Code Needs Comments: Enhancing Code LLMs with Comment Augmentation
Demin Song, Honglin Guo, Yunhua Zhou, Shuhao Xing, Yudong Wang, Zifan Song, Wenwei Zhang, Qipeng Guo, Hang Yan, Xipeng Qiu, Dahua Lin
TL;DR
This work investigates how NL code alignment is affected by comment density in pre training data and proposes a self supervised data augmentation pipeline that generates and filters code comments to enrich NL aligned code data. By instruction tuning a comment generator and applying constrained, line by line generation with explicit and implicit filtering, the authors build a self augmentation loop that improves multiple code focused LLMs.

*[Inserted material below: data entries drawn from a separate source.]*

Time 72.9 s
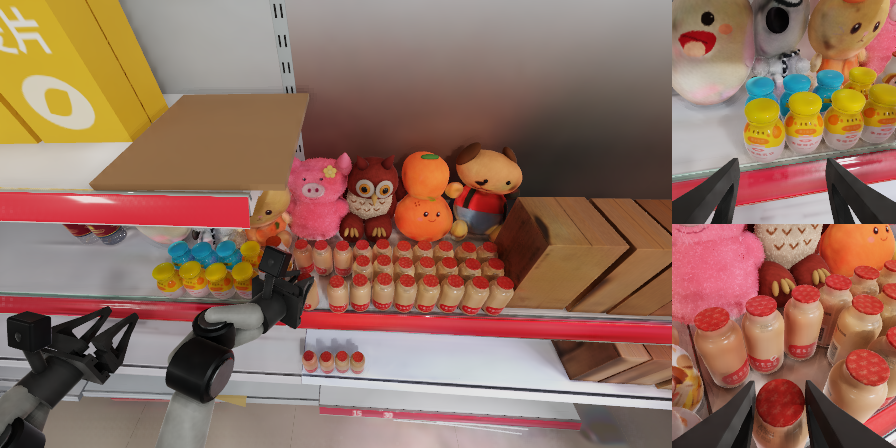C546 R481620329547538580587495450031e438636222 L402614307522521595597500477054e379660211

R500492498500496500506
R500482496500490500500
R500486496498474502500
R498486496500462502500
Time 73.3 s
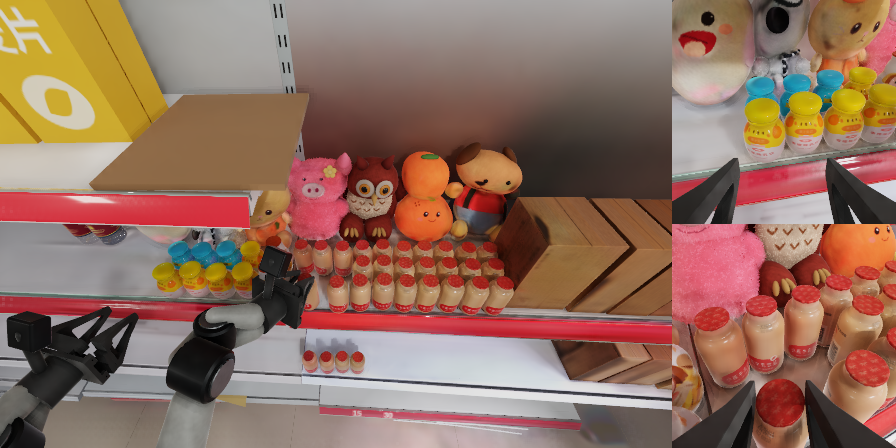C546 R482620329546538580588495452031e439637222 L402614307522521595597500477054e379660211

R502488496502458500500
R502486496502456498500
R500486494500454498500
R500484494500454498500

Experiments on several models and datasets show that higher comment density in training data yields consistent gains on standard code skill benchmarks and that the augmented data can transfer to other models. The approach demonstrates a scalable pathway for code LLMs to self improve by leveraging NL aligned comments, with practical implications for efficiency and data quality in pre training pipelines.
Abstract
The programming skill is one crucial ability for Large Language Models (LLMs), necessitating a deep understanding of programming languages (PLs) and their correlation with natural languages (NLs). We examine the impact of pre-training data on code-focused LLMs' performance by assessing the comment density as a measure of PL-NL alignment. Given the scarcity of code-comment aligned data in pre-training corpora, we introduce a novel data augmentation method that generates comments for existing code, coupled with a data filtering strategy that filters out code data poorly correlated with natural language. We conducted experiments on three code-focused LLMs and observed consistent improvements in performance on two widely-used programming skill benchmarks. Notably, the model trained on the augmented data outperformed both the model used for generating comments and the model further trained on the data without augmentation.